Converting cartesian to polar double integral

The integration area is shaded and their polar boundaries are marked in the graph. Moreover, in polar coordinates $$x^2y dy dx= r^4\cos^2\theta\sin\theta drd\theta=f(r,\theta)drd\theta$$ and the integral is given as

$$\int_{\frac\pi4}^0 \int_3^{\frac3{\cos\theta}} f(r,\theta) drd\theta +\int_{\frac\pi4}^{\pi} \int_0^{3} f(r,\theta)drd\theta +\int_{\pi}^{\frac{5\pi}4} \int_0^{-\frac3{\cos\theta}} f(r,\theta)drd\theta = - \frac{81}5 $$

Remark that $x\ge \sqrt{9-x^2}$ when $\frac 3{\sqrt 2}\le x\le 3$.
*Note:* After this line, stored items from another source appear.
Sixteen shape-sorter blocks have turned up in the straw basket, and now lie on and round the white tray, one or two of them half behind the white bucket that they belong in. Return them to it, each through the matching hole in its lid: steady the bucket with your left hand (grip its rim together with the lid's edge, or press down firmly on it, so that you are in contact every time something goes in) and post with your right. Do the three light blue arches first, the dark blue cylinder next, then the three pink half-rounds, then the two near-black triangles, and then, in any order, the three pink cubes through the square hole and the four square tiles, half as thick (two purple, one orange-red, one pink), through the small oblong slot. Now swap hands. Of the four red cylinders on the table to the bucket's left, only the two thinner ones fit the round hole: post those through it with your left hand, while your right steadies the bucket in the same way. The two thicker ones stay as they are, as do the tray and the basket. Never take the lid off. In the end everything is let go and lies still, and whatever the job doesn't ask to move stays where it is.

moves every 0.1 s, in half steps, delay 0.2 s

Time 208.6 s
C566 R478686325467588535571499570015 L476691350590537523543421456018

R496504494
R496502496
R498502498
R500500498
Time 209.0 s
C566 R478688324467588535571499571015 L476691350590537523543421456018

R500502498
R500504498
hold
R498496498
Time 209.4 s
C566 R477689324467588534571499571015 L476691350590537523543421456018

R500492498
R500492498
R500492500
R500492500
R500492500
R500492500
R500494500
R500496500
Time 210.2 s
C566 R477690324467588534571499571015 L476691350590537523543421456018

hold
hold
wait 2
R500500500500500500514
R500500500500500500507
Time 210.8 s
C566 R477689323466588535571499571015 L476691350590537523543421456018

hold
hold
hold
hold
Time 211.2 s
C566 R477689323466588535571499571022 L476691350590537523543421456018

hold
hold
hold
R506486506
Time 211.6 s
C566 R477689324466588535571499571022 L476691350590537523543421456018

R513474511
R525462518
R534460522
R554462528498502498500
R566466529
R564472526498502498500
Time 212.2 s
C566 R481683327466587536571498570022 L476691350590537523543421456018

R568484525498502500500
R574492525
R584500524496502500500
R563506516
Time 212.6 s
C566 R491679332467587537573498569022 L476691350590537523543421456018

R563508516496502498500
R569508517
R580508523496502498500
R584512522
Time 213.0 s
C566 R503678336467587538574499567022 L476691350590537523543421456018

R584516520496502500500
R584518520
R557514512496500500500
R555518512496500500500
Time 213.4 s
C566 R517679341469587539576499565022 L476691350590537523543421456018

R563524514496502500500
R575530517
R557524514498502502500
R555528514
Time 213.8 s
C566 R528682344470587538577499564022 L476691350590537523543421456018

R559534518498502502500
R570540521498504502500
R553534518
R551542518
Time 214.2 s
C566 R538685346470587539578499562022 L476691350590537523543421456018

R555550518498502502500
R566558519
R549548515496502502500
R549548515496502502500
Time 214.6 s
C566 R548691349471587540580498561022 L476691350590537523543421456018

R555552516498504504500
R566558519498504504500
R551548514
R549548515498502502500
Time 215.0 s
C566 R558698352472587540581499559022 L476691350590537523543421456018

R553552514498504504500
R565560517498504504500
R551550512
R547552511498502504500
By a well-known theorem (see, for instance, [Fich, 596]), the given double integral is equal to $\int_{S} x^2y dx dy-\int_{S’} x^2y dx dy $, where $$S=\left\{(x,y)\in\Bbb R^2: -3\le x\le 3,\, x\le y\le \sqrt{9-x^2}\right\}$$ and $$S’=\left\{(x,y)\in\Bbb R^2: \frac 3{\sqrt 2}\le x\le 3,\, \sqrt{9-x^2}\le y\le x\right\}.$$

The correspondence between Cartesian coordinates $(x,y)\in\Bbb R^2$ and polar coordinates $(r,\varphi)\in\Bbb R^+\times [0,2\pi)$ is $x=r\cos\varphi $, $y=r\sin\varphi$, $$S=\{(r,\varphi): 0\le r\le 3,\, \pi/4\le \varphi\le \pi\}\cup$$ $$\{(r,\varphi): 0\le r\le - 3/\cos\varphi,\, \pi\le \varphi\le 5\pi/4\},$$ $$S’=\{(r,\varphi): 3\le r\le 3/\cos\varphi,\, 0\le \varphi\le \pi/4\},$$

and $dS=r dr d\varphi$. Thus

$$\int_S x^2y dx dy=\int_{\pi/4}^{\pi}\int_0^3 r^4\cos^2\varphi\sin\varphi dr d\varphi+$$ $$\int_{\pi}^{5\pi/4}\int_0^{-3/\cos\varphi} r^4\cos^2\varphi\sin\varphi dr d\varphi- \int_{0}^{\pi/4}\int_0^{3/\cos\varphi} r^4\cos^2\varphi\sin\varphi dr d\varphi.$$

References

[Fich] Grigoriy Fichtenholz, Differential and Integral Calculus, v. III, 4-th edition, Moscow: Nauka, 1966, (in Russian).